I'm working on a SLURM cluster with NGS data. I trimmed raw reads and was thinking of the best way to align them to the reference genome. I have pairs of reads for a few samples. I wrote a script for parallel bwa:
#SBATCH --cpus-per-task=1
#SBATCH --ntasks=10
#SBATCH --nodes=1
# align with bwa & convert to bam
bwatosam() {
id=$1
index=$2
output=$3/"$id".bam
fq1=$4/"$id".R1.fq.gz
fq2=$4/"$id".R2.fq.gz
bwa mem -t 16 -R '@RG\tID:"$id"\tSM:"$id"\tPL:ILLUMINA\tLB:"$id"_exome' -v 3 -M $index $fq1 $fq2 |
samtools view -bo $output
};
export -f bwatosam
# run bwatosam in parallel
ls trimmed/*.R1.fq.gz |
xargs -n 1 basename |
awk -F ".R1" '{print $1 | "sort -u"}' |
parallel -j $SLURM_NTASKS "bwatosam {} index.fa alns trimmed"

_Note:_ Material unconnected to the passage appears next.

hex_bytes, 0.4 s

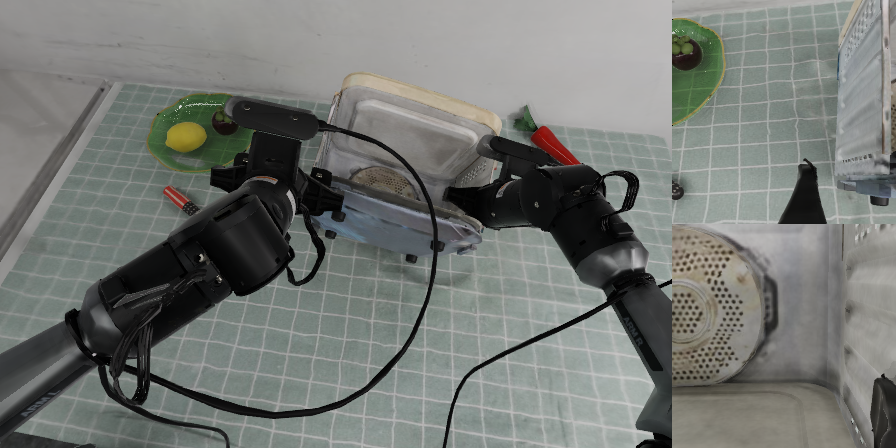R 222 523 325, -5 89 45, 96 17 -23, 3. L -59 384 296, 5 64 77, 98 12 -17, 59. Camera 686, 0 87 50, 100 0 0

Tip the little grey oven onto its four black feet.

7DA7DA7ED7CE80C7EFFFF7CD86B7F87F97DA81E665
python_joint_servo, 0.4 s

But I'm not sure if I use the right parameters (#SBATCH) for the job because if I do it without -j:
#SBATCH --nodes=1
#SBATCH --ntasks-per-node=5
# run bwatosam in parallel
ls trimmed/*.R1.fq.gz |
xargs -n 1 basename |
awk -F ".R1" '{print $1 | "sort -u"}' |
parallel "bwatosam {} index.fa alns trimmed"
It works 10 times faster. What number of nodes/cpus/threads should I use?
Have you tried submitting jobs directly to SLURM without the additional complexity of using
parallel
. On a cluster (withparallel
) you are adding complexity for no good reason as far as I see.